Museum Bahari Punya Fakta yang Menarik


    Pertanianku — Tahukah Anda? Ada fakta menarik yang tersembunyi di Museum Bahari, Jakarta Utara, yang terbakar pada Selasa (16/1/2018). Kebakaran Museum Bahari ini diduga akibat konsleting listrik. Museum ini sarat akan sejarah kemaritiman Nusantara, mulai era tradisional hingga modern dari berbagai suku di Indonesia.

    Museum Bahari
    Foto: Google Image

    Tak hanya soal koleksinya yang istimewa, museum ini juga punya perjalanan sejarah yang menakjubkan. Bangunan dan menaranya menjadi saksi kejayaan VOC yang memperdagangkan kekayaan alam Nusantara pada masanya.
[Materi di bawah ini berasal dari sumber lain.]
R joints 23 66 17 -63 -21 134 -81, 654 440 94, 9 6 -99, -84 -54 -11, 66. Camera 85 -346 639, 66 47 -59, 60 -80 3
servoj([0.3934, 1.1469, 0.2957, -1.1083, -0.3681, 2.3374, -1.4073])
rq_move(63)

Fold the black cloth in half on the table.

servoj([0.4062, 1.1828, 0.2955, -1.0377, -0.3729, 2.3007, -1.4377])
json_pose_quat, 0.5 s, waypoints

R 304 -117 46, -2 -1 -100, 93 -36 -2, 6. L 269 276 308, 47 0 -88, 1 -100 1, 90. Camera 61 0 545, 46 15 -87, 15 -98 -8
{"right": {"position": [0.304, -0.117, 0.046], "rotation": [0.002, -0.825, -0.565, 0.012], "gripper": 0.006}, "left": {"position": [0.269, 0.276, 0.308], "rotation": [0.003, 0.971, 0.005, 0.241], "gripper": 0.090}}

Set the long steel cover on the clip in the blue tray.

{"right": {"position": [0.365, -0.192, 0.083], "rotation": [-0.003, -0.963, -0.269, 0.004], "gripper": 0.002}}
    Selain itu, terdapat pula fakta-fakta luar biasa yang menjadi bukti keistimewaan museum ini. Dikutip dari Kompas, Kamis (18/1/2017), berikut ini beberapa fakta tentang Museum Bahari.
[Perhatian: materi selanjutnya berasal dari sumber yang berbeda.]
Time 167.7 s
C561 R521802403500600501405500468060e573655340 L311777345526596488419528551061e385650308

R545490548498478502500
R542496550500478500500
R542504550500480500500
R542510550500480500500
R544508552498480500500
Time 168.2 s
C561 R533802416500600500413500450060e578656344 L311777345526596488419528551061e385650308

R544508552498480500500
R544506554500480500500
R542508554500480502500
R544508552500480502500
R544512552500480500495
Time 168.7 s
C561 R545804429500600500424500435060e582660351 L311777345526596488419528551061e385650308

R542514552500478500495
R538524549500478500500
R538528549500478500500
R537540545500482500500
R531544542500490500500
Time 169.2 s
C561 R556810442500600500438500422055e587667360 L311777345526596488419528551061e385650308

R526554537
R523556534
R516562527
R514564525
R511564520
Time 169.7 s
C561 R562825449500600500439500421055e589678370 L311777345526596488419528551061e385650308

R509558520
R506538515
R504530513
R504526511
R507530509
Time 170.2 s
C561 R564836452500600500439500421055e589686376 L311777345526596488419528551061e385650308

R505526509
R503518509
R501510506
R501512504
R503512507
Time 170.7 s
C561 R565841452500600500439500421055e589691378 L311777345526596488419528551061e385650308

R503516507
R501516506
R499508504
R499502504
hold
    1. Tempat penyimpanan harta berharga VOC

    Saat masa jayanya, yaitu abad ke-17, VOC menyimpan banyak kekayaan Nusantara di gudang ini (sekarang Museum Bahari). VOC yang merupakan persekutuan dagang Belanda menyimpan, memilah, menjemur, dan mengepak stok-stok rempah seperti kopi, teh, dan cengkih di gudang ini.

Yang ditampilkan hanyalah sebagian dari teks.